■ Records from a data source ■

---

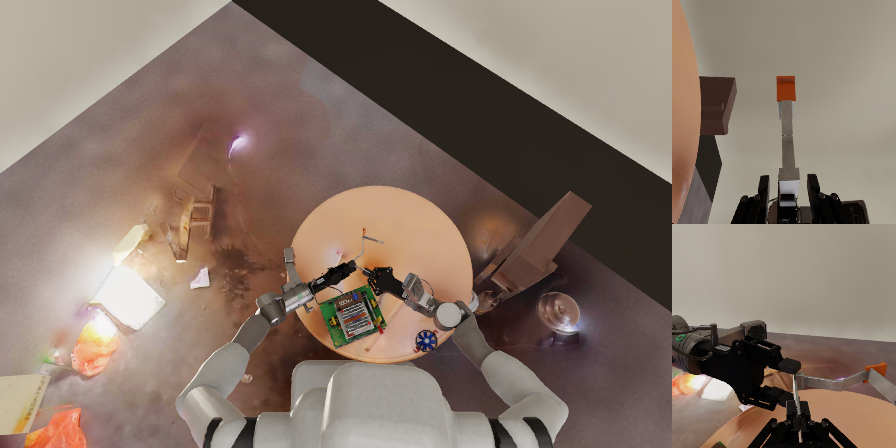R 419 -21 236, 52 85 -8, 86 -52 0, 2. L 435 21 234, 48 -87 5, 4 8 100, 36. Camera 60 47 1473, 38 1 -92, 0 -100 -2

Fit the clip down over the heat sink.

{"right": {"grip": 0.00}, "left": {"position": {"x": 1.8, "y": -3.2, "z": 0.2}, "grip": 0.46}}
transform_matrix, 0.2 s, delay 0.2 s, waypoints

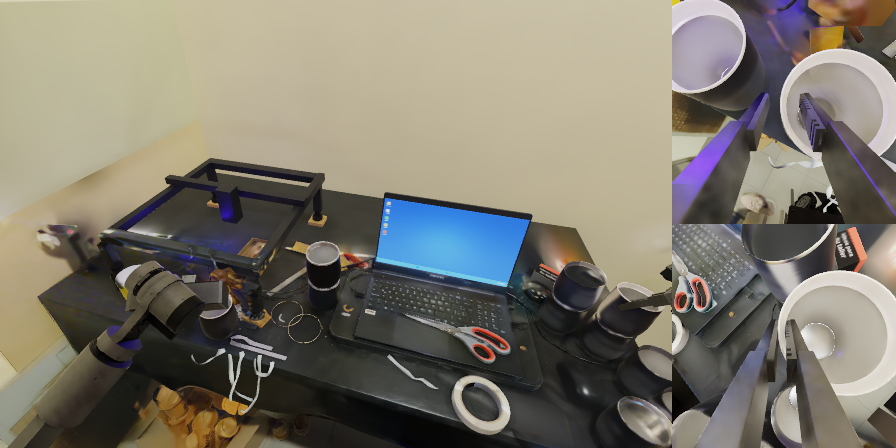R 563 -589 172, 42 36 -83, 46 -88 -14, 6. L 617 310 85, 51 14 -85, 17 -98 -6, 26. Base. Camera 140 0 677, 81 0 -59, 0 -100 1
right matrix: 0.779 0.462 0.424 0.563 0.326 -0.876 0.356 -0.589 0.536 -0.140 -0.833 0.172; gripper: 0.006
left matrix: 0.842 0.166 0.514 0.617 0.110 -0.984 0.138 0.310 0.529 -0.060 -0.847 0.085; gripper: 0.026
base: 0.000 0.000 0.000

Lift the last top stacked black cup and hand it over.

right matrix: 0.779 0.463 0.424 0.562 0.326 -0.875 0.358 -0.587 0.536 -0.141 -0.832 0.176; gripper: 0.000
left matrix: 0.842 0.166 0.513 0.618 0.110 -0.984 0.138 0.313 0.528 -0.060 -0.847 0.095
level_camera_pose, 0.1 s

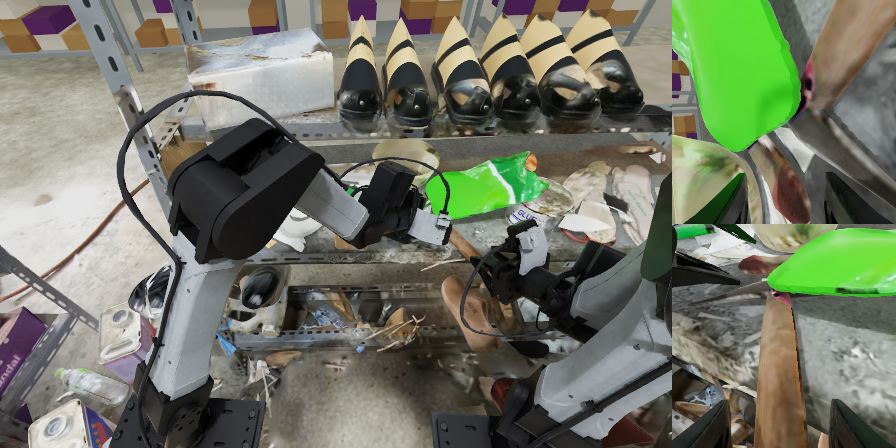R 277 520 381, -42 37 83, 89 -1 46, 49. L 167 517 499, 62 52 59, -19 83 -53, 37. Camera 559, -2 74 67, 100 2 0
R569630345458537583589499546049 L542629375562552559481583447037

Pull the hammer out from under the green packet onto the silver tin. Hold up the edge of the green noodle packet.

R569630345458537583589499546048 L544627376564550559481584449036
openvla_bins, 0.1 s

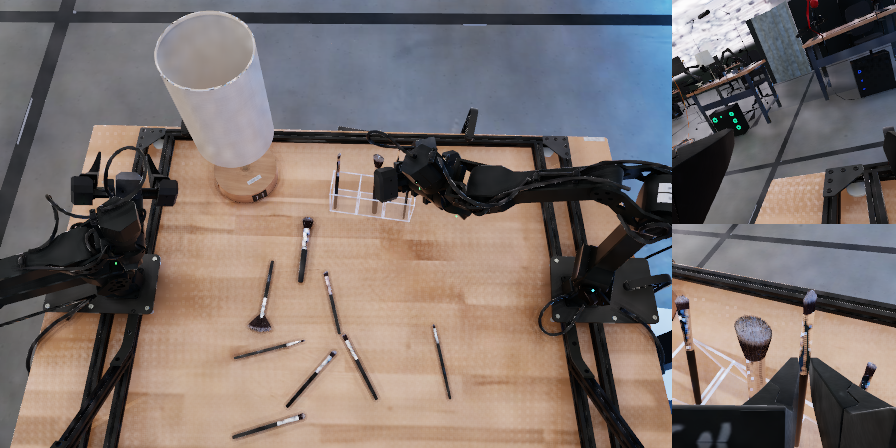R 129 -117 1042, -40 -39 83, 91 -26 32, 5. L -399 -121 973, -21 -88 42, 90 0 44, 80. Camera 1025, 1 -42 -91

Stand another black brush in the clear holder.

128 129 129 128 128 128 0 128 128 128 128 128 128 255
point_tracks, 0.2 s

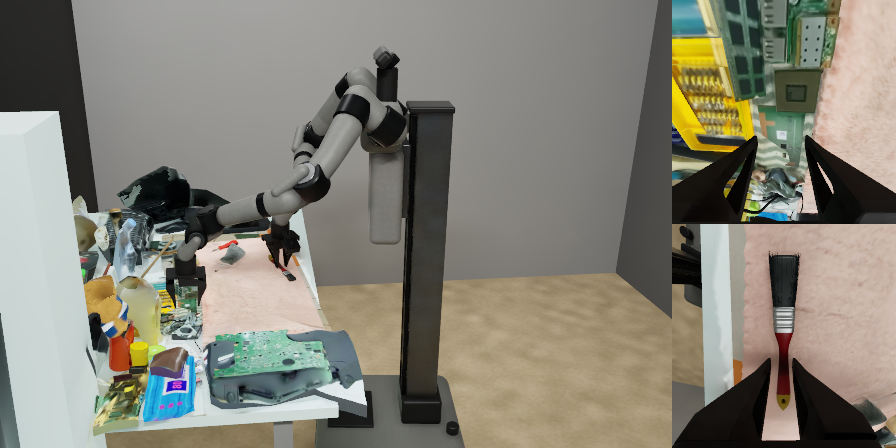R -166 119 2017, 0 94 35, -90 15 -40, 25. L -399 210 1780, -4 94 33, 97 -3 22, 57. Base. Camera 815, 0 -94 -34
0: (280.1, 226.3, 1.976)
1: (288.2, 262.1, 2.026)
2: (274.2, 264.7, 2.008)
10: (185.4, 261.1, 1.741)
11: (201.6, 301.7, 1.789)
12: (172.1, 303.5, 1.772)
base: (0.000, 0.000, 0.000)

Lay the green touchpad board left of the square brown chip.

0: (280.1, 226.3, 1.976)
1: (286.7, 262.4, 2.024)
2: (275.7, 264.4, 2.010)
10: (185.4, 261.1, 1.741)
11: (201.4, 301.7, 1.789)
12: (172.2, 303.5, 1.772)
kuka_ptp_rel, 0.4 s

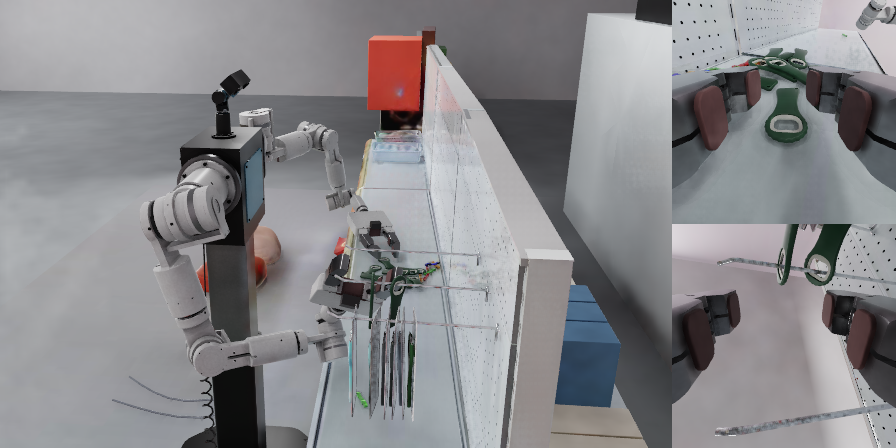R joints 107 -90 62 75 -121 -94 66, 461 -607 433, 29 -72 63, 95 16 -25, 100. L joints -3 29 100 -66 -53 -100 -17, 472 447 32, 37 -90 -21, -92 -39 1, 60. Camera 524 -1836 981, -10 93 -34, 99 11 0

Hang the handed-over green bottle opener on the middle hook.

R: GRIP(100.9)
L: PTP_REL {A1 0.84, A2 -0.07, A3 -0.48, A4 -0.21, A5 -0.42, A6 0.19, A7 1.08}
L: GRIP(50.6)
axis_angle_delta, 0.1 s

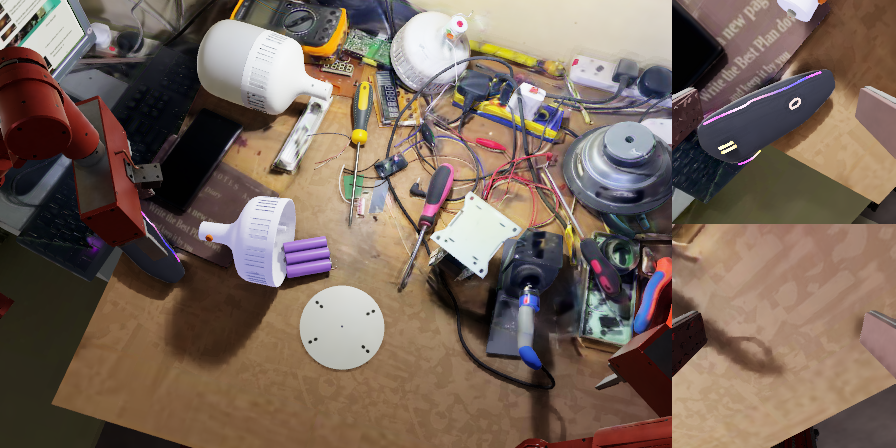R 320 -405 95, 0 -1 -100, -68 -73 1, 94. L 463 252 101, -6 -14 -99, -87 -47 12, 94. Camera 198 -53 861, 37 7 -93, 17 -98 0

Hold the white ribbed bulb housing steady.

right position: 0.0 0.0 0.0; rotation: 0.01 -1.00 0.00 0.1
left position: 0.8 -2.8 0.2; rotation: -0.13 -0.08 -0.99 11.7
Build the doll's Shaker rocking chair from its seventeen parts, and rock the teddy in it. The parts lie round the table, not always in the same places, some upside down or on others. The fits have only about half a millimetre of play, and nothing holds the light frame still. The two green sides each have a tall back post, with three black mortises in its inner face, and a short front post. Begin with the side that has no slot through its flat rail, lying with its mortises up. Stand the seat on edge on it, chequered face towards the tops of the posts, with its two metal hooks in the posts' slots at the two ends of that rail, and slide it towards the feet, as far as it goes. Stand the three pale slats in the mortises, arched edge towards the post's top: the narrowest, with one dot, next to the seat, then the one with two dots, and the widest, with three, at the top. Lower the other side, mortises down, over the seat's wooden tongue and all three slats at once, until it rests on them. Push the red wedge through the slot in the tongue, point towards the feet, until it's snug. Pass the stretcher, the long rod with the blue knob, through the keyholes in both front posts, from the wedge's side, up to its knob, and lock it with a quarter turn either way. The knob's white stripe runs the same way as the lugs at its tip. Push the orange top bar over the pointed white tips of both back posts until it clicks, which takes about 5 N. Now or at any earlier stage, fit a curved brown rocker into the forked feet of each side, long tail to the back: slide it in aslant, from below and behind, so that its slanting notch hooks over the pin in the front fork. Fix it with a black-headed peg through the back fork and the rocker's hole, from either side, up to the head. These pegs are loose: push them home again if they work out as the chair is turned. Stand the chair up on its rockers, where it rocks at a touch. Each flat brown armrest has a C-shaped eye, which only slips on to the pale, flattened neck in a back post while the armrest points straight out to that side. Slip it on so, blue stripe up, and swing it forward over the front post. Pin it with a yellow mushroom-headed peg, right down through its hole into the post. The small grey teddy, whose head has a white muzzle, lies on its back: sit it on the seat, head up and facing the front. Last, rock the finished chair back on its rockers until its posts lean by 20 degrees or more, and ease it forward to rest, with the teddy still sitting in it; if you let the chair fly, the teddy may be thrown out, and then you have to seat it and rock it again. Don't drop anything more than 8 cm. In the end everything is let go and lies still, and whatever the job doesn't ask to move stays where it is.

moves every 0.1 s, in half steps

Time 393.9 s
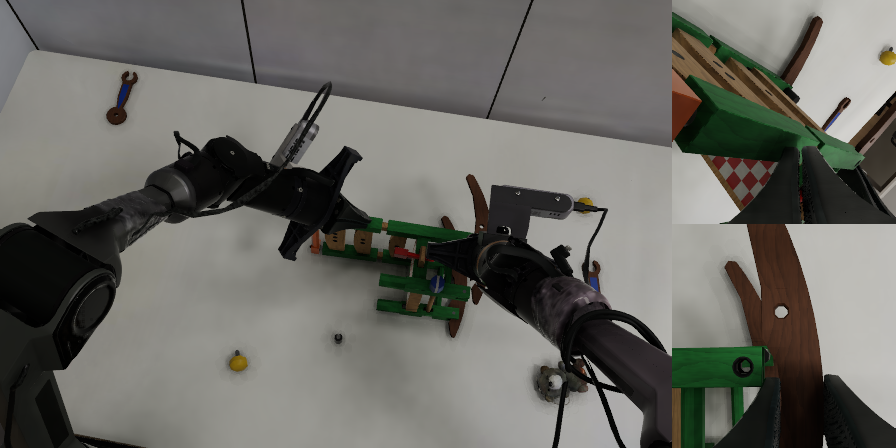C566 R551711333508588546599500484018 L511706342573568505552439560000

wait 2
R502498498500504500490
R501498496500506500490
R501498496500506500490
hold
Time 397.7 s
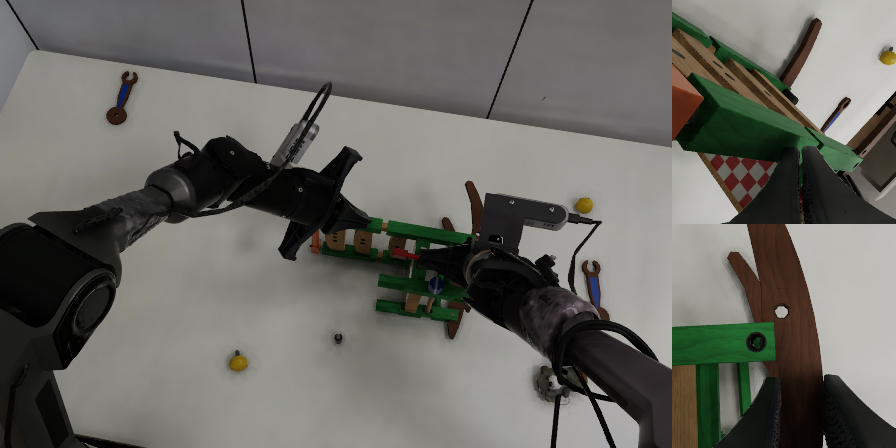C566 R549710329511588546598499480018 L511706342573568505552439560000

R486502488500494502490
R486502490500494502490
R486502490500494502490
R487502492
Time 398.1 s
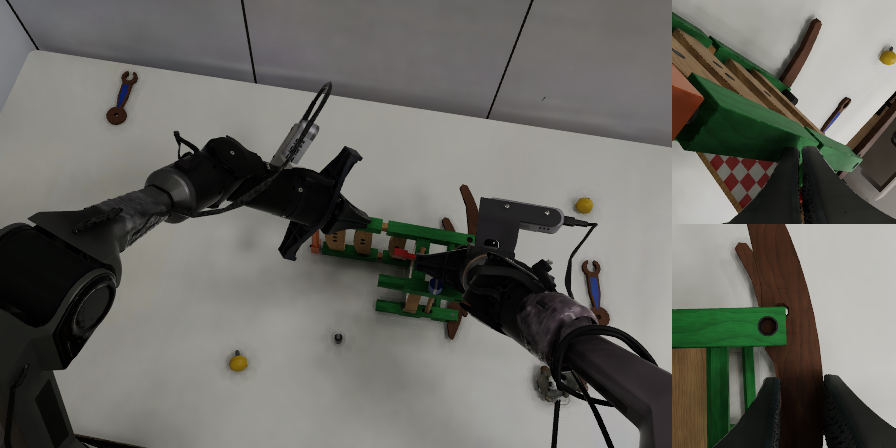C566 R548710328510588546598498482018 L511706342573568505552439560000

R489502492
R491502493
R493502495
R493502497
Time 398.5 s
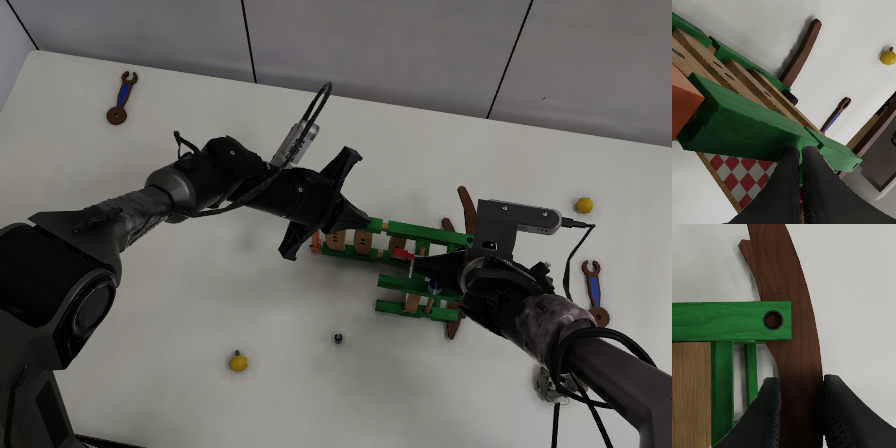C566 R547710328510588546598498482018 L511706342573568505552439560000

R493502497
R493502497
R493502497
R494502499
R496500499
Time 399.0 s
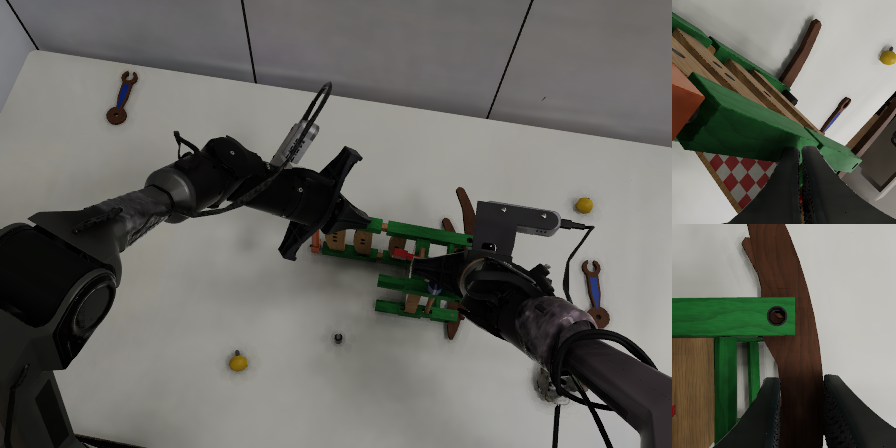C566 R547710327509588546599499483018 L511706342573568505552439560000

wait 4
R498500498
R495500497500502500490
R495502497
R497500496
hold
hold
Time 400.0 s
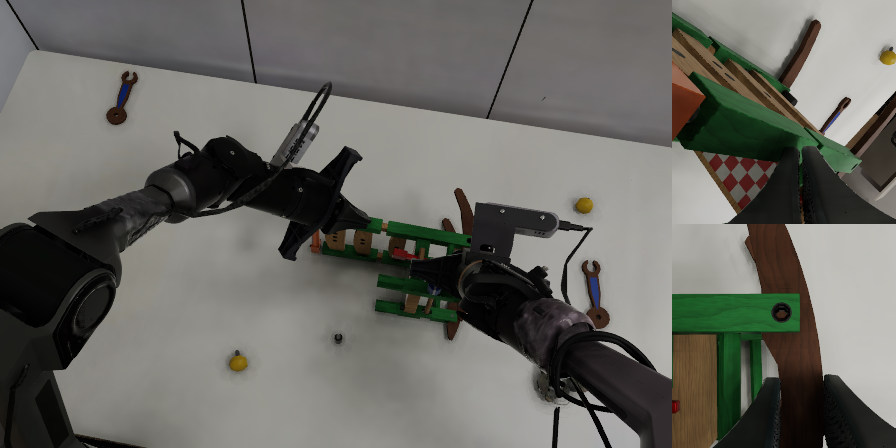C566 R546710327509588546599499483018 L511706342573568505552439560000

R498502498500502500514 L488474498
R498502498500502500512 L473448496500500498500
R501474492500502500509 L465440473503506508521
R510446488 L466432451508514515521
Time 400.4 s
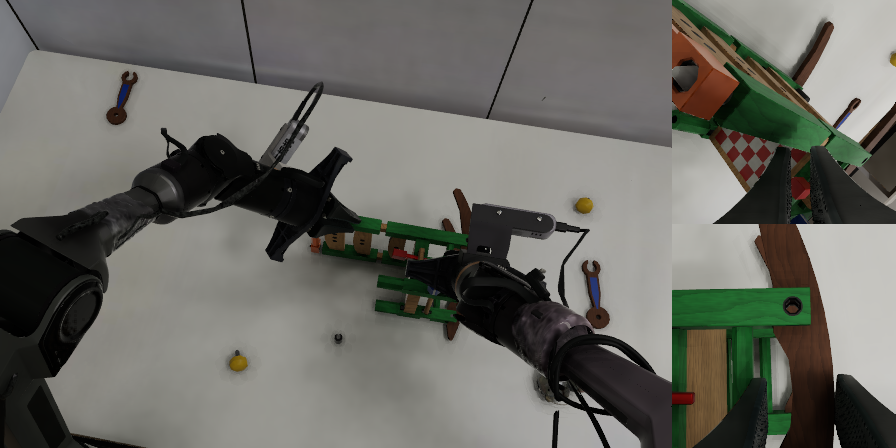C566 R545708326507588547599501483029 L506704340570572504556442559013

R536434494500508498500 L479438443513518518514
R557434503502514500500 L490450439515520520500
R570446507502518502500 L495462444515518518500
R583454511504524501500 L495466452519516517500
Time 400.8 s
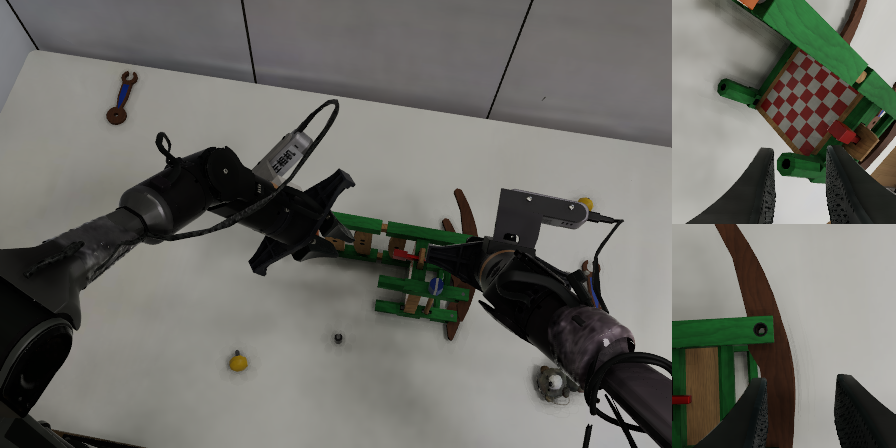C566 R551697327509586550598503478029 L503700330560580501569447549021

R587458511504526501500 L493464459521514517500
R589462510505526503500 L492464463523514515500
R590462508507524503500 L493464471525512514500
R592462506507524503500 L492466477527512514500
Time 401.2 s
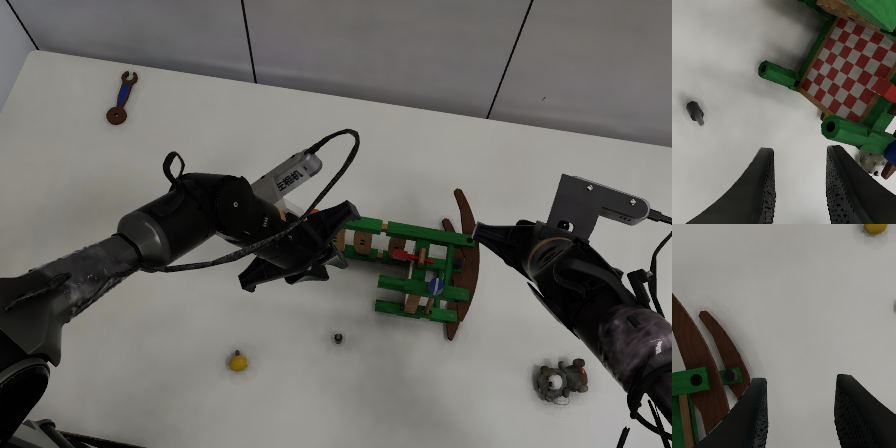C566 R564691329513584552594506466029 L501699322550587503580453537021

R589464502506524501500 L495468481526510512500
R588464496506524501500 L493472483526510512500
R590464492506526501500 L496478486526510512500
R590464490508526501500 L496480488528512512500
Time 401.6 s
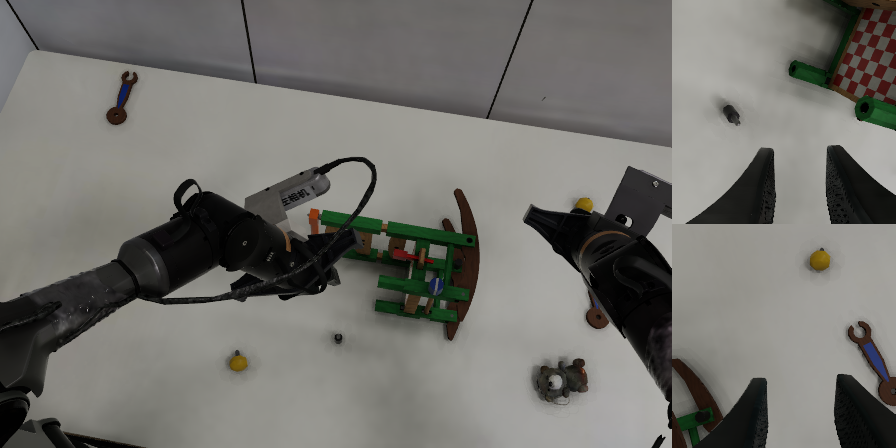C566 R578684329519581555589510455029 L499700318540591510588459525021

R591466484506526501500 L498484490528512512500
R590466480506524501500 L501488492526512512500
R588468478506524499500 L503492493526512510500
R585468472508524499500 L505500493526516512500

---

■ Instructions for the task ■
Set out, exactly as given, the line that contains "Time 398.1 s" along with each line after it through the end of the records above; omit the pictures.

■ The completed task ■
Time 398.1 s
C566 R548710328510588546598498482018 L511706342573568505552439560000

R489502492
R491502493
R493502495
R493502497
Time 398.5 s
C566 R547710328510588546598498482018 L511706342573568505552439560000

R493502497
R493502497
R493502497
R494502499
R496500499
Time 399.0 s
C566 R547710327509588546599499483018 L511706342573568505552439560000

wait 4
R498500498
R495500497500502500490
R495502497
R497500496
hold
hold
Time 400.0 s
C566 R546710327509588546599499483018 L511706342573568505552439560000

R498502498500502500514 L488474498
R498502498500502500512 L473448496500500498500
R501474492500502500509 L465440473503506508521
R510446488 L466432451508514515521
Time 400.4 s
C566 R545708326507588547599501483029 L506704340570572504556442559013

R536434494500508498500 L479438443513518518514
R557434503502514500500 L490450439515520520500
R570446507502518502500 L495462444515518518500
R583454511504524501500 L495466452519516517500
Time 400.8 s
C566 R551697327509586550598503478029 L503700330560580501569447549021

R587458511504526501500 L493464459521514517500
R589462510505526503500 L492464463523514515500
R590462508507524503500 L493464471525512514500
R592462506507524503500 L492466477527512514500
Time 401.2 s
C566 R564691329513584552594506466029 L501699322550587503580453537021

R589464502506524501500 L495468481526510512500
R588464496506524501500 L493472483526510512500
R590464492506526501500 L496478486526510512500
R590464490508526501500 L496480488528512512500
Time 401.6 s
C566 R578684329519581555589510455029 L499700318540591510588459525021

R591466484506526501500 L498484490528512512500
R590466480506524501500 L501488492526512512500
R588468478506524499500 L503492493526512510500
R585468472508524499500 L505500493526516512500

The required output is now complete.